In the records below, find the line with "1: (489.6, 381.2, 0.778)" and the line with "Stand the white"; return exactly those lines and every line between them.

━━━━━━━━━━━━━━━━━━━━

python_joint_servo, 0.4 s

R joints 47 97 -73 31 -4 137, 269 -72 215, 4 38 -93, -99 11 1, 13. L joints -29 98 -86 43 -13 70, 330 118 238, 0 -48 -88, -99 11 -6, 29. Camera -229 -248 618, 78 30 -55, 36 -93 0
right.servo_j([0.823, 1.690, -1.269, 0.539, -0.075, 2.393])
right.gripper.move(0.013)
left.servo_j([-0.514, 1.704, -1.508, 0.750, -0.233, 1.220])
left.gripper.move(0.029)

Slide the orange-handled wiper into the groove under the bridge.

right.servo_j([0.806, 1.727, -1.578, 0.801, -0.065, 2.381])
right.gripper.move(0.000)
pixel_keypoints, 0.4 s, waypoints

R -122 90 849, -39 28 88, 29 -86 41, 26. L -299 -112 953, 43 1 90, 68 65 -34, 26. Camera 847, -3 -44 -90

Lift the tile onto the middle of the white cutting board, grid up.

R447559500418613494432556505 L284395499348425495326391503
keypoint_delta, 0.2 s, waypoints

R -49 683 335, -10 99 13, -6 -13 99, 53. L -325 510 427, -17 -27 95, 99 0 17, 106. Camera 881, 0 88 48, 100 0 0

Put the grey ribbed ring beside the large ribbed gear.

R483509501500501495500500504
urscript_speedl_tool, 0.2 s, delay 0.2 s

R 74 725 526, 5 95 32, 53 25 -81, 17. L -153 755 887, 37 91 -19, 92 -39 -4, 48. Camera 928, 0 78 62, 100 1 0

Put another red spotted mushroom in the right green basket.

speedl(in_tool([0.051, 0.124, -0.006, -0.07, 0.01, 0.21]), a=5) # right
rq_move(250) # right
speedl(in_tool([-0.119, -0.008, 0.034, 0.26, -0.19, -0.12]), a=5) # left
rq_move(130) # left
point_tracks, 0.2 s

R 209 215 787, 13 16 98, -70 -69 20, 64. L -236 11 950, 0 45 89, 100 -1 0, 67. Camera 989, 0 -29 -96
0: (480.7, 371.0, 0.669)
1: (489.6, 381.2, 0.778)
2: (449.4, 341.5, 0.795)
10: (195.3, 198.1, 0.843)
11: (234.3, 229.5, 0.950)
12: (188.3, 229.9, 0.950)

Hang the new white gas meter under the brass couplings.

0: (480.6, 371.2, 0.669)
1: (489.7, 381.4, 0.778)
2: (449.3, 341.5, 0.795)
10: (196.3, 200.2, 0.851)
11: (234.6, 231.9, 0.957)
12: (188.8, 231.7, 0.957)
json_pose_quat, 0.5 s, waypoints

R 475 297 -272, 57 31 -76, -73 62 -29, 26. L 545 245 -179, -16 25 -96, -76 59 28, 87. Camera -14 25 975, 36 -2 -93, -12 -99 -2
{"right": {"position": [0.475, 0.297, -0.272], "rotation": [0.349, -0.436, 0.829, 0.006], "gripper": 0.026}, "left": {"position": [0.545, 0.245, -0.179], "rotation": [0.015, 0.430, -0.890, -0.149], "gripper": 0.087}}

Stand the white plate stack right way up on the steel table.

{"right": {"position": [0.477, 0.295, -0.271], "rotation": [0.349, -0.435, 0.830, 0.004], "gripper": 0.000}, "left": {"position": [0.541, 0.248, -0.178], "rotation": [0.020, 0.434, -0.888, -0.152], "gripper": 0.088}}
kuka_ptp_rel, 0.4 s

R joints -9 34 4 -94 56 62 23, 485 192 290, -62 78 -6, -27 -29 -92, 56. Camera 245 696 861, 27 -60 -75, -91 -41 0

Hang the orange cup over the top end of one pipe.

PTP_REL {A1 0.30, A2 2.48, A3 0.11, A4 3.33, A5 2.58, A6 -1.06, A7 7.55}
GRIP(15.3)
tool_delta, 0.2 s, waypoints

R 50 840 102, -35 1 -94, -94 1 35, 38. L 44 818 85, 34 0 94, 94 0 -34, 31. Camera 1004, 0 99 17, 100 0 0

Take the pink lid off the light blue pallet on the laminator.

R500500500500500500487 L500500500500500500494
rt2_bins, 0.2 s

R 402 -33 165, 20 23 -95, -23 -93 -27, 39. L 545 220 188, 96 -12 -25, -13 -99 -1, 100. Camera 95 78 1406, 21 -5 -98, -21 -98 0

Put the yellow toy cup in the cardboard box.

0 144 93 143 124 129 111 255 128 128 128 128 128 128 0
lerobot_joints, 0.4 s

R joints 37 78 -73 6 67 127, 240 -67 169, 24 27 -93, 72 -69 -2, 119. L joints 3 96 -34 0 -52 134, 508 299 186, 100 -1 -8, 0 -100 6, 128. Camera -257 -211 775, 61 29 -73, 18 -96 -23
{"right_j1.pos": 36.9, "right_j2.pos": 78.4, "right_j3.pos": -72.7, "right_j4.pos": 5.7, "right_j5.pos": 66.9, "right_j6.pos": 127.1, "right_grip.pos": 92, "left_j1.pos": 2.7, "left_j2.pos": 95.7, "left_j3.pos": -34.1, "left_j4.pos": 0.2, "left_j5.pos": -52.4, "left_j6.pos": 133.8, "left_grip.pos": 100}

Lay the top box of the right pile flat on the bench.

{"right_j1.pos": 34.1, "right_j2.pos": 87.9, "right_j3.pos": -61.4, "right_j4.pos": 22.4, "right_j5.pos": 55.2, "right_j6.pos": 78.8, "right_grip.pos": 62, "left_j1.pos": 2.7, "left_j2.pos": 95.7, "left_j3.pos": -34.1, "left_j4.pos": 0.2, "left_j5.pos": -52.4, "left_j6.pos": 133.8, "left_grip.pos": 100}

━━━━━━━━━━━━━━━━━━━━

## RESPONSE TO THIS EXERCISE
1: (489.6, 381.2, 0.778)
2: (449.4, 341.5, 0.795)
10: (195.3, 198.1, 0.843)
11: (234.3, 229.5, 0.950)
12: (188.3, 229.9, 0.950)

Hang the new white gas meter under the brass couplings.

0: (480.6, 371.2, 0.669)
1: (489.7, 381.4, 0.778)
2: (449.3, 341.5, 0.795)
10: (196.3, 200.2, 0.851)
11: (234.6, 231.9, 0.957)
12: (188.8, 231.7, 0.957)
json_pose_quat, 0.5 s, waypoints

R 475 297 -272, 57 31 -76, -73 62 -29, 26. L 545 245 -179, -16 25 -96, -76 59 28, 87. Camera -14 25 975, 36 -2 -93, -12 -99 -2
{"right": {"position": [0.475, 0.297, -0.272], "rotation": [0.349, -0.436, 0.829, 0.006], "gripper": 0.026}, "left": {"position": [0.545, 0.245, -0.179], "rotation": [0.015, 0.430, -0.890, -0.149], "gripper": 0.087}}

Stand the white plate stack right way up on the steel table.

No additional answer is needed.